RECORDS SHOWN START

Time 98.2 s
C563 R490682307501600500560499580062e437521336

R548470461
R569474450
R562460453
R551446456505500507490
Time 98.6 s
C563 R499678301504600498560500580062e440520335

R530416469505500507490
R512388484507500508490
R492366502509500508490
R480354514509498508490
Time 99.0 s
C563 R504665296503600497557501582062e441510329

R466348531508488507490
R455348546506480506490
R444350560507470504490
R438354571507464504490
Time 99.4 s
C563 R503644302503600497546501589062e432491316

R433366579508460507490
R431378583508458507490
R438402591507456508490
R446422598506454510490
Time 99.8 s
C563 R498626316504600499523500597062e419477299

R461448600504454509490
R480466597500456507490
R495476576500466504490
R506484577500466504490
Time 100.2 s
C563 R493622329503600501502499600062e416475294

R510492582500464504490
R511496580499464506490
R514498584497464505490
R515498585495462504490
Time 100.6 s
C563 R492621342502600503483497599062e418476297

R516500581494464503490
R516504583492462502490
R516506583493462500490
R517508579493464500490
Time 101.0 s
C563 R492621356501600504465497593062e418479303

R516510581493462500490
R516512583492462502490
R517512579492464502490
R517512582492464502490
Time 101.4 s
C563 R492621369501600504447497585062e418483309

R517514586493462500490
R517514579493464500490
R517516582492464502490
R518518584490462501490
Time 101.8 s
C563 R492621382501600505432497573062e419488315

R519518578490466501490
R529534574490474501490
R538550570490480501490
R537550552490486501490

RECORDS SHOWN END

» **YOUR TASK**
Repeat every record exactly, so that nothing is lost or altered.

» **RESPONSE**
Time 98.2 s
C563 R490682307501600500560499580062e437521336

R548470461
R569474450
R562460453
R551446456505500507490
Time 98.6 s
C563 R499678301504600498560500580062e440520335

R530416469505500507490
R512388484507500508490
R492366502509500508490
R480354514509498508490
Time 99.0 s
C563 R504665296503600497557501582062e441510329

R466348531508488507490
R455348546506480506490
R444350560507470504490
R438354571507464504490
Time 99.4 s
C563 R503644302503600497546501589062e432491316

R433366579508460507490
R431378583508458507490
R438402591507456508490
R446422598506454510490
Time 99.8 s
C563 R498626316504600499523500597062e419477299

R461448600504454509490
R480466597500456507490
R495476576500466504490
R506484577500466504490
Time 100.2 s
C563 R493622329503600501502499600062e416475294

R510492582500464504490
R511496580499464506490
R514498584497464505490
R515498585495462504490
Time 100.6 s
C563 R492621342502600503483497599062e418476297

R516500581494464503490
R516504583492462502490
R516506583493462500490
R517508579493464500490
Time 101.0 s
C563 R492621356501600504465497593062e418479303

R516510581493462500490
R516512583492462502490
R517512579492464502490
R517512582492464502490
Time 101.4 s
C563 R492621369501600504447497585062e418483309

R517514586493462500490
R517514579493464500490
R517516582492464502490
R518518584490462501490
Time 101.8 s
C563 R492621382501600505432497573062e419488315

R519518578490466501490
R529534574490474501490
R538550570490480501490
R537550552490486501490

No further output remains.